Par Mme Victoria Venturini | Services des communications de Collecto.

Avec l'adoption de nouvelles directives et les nombreuses modifications apportées au cadre réglementaire depuis 2008 (Loi sur les contrats des organismes publics et ses règlements), la gestion contractuelle a beaucoup évolué, obligeant les organisations qui y sont assujetties à redoubler de rigueur dans l'élaboration de leurs appels d'offres ainsi que dans l'attribution et la gestion de leurs contrats.

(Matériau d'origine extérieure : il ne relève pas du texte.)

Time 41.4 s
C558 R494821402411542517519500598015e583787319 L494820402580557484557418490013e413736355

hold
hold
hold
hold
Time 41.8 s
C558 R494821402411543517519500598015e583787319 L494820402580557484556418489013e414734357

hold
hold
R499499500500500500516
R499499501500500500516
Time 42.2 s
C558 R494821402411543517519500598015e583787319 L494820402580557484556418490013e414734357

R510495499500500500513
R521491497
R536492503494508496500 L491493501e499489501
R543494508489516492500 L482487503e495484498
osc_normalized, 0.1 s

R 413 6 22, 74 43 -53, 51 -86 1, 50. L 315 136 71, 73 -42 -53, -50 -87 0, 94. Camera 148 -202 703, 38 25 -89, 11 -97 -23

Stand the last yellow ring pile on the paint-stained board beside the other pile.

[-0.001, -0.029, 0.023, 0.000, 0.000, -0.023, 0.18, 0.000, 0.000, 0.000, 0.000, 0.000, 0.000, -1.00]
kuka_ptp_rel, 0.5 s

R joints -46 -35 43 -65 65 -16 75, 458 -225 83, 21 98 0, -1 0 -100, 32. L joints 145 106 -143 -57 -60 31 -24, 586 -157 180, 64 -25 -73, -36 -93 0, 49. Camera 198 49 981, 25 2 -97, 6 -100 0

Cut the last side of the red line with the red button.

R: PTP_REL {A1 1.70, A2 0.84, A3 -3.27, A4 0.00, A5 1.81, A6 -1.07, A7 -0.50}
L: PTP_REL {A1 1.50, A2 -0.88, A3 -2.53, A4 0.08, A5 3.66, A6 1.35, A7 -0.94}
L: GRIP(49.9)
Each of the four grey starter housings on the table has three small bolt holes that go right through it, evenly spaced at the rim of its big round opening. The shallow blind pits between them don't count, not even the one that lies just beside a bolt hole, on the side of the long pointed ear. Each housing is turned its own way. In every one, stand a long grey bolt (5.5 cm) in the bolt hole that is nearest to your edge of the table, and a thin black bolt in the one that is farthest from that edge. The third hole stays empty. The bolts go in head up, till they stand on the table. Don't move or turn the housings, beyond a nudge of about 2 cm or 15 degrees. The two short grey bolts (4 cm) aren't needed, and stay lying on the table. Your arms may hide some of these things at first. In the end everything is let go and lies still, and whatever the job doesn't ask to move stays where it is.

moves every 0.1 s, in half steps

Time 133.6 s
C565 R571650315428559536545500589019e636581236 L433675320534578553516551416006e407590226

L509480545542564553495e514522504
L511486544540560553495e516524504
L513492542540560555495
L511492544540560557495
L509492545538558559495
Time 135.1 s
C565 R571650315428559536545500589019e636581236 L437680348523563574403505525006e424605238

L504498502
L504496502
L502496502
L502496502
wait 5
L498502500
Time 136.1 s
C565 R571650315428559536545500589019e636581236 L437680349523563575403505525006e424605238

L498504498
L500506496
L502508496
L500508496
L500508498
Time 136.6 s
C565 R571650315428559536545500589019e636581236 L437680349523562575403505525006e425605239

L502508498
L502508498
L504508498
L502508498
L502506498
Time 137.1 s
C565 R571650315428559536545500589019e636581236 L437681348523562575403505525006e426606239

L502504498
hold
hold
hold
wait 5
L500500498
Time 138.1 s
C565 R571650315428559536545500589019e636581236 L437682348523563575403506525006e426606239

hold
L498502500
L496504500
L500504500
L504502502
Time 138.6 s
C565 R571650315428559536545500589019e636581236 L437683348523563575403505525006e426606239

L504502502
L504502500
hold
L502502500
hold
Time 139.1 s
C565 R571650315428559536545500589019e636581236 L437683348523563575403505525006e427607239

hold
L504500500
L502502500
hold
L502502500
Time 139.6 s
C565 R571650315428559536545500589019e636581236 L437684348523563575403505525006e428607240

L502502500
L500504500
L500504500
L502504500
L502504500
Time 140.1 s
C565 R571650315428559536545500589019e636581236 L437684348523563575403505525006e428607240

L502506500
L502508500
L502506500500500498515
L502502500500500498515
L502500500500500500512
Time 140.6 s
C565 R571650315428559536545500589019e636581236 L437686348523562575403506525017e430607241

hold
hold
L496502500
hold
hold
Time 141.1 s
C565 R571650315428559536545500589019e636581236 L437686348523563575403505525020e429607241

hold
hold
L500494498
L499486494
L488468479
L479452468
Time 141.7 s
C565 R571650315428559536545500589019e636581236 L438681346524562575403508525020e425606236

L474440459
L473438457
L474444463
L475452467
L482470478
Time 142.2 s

Face à ces nouvelles obligations légales et à ce resserrement du contexte réglementaire, la fonction de responsable de la gestion contractuelle et de l'approvisionnement d'un cégep est devenue très complexe, en particulier lorsque les ressources disponibles sont limitées ou qu'une seule personne supervise le service. Voici les principaux défis identifiés par Chantale Gilbert, responsable de la gestion contractuelle et des acquisitions au Cégep de Chicoutimi, et Klaude Hallé, acheteure au Cégep de l'Abitibi-Témiscamingue, qui oeuvrent toutes deux dans de petites équipes ayant le mandat de garantir une gestion intègre et conforme des contrats.

Un nouveau rôle à jouer
L'évolution du rôle est certainement le principal défi identifié par les personnes assurant la gestion contractuelle dans les cégeps au fil des années, notamment en termes de responsabilités, d'expertise et d'adaptabilité.